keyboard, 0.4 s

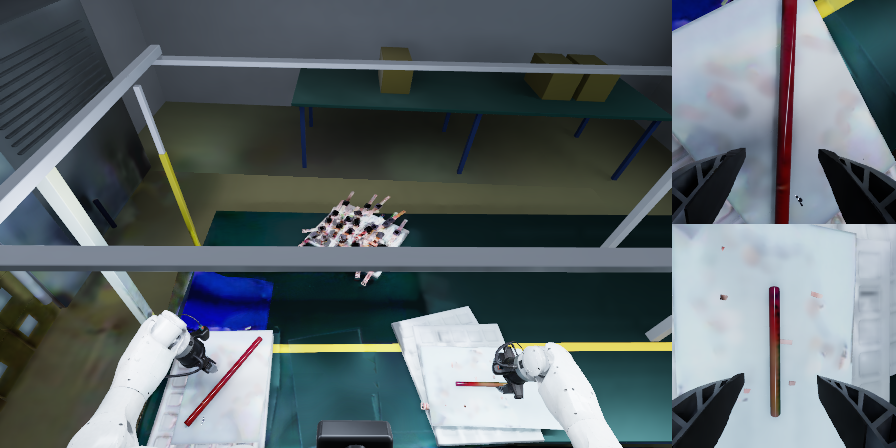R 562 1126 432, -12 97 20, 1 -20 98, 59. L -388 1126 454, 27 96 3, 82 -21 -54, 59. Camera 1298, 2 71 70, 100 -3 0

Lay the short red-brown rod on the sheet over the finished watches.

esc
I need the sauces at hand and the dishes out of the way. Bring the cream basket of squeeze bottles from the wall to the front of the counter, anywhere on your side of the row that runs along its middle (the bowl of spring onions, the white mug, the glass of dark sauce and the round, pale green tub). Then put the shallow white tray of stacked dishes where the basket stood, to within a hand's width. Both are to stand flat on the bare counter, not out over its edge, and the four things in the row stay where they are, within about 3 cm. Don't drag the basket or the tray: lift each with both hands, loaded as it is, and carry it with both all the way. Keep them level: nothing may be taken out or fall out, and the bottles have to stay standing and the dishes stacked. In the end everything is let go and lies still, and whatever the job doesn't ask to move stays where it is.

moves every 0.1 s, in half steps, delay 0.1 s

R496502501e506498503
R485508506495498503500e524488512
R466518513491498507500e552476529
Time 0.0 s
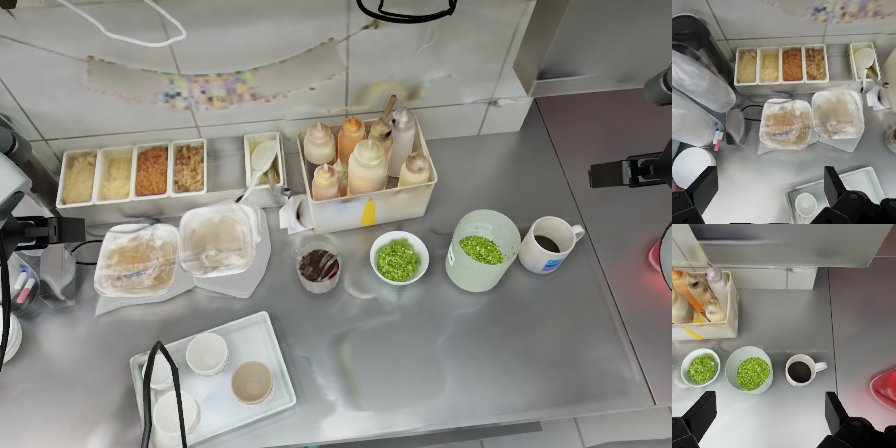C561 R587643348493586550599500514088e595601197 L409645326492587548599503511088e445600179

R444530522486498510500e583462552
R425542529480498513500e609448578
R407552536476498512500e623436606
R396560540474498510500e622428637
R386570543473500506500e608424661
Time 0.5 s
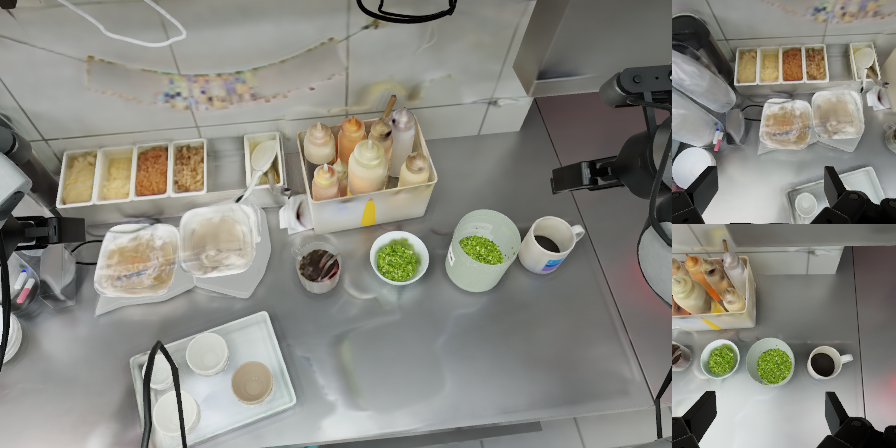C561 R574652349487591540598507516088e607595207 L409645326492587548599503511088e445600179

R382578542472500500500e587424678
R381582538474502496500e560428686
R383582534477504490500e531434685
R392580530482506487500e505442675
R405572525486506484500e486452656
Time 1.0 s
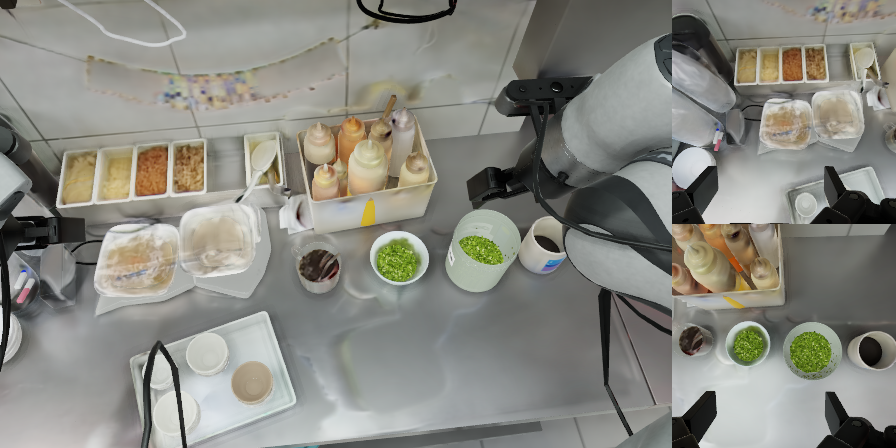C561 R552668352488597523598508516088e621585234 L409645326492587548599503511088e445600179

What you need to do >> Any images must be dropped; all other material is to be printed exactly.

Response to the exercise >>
keyboard, 0.4 s

R 562 1126 432, -12 97 20, 1 -20 98, 59. L -388 1126 454, 27 96 3, 82 -21 -54, 59. Camera 1298, 2 71 70, 100 -3 0

Lay the short red-brown rod on the sheet over the finished watches.

esc
I need the sauces at hand and the dishes out of the way. Bring the cream basket of squeeze bottles from the wall to the front of the counter, anywhere on your side of the row that runs along its middle (the bowl of spring onions, the white mug, the glass of dark sauce and the round, pale green tub). Then put the shallow white tray of stacked dishes where the basket stood, to within a hand's width. Both are to stand flat on the bare counter, not out over its edge, and the four things in the row stay where they are, within about 3 cm. Don't drag the basket or the tray: lift each with both hands, loaded as it is, and carry it with both all the way. Keep them level: nothing may be taken out or fall out, and the bottles have to stay standing and the dishes stacked. In the end everything is let go and lies still, and whatever the job doesn't ask to move stays where it is.

moves every 0.1 s, in half steps, delay 0.1 s

R496502501e506498503
R485508506495498503500e524488512
R466518513491498507500e552476529
Time 0.0 s
C561 R587643348493586550599500514088e595601197 L409645326492587548599503511088e445600179

R444530522486498510500e583462552
R425542529480498513500e609448578
R407552536476498512500e623436606
R396560540474498510500e622428637
R386570543473500506500e608424661
Time 0.5 s
C561 R574652349487591540598507516088e607595207 L409645326492587548599503511088e445600179

R382578542472500500500e587424678
R381582538474502496500e560428686
R383582534477504490500e531434685
R392580530482506487500e505442675
R405572525486506484500e486452656
Time 1.0 s
C561 R552668352488597523598508516088e621585234 L409645326492587548599503511088e445600179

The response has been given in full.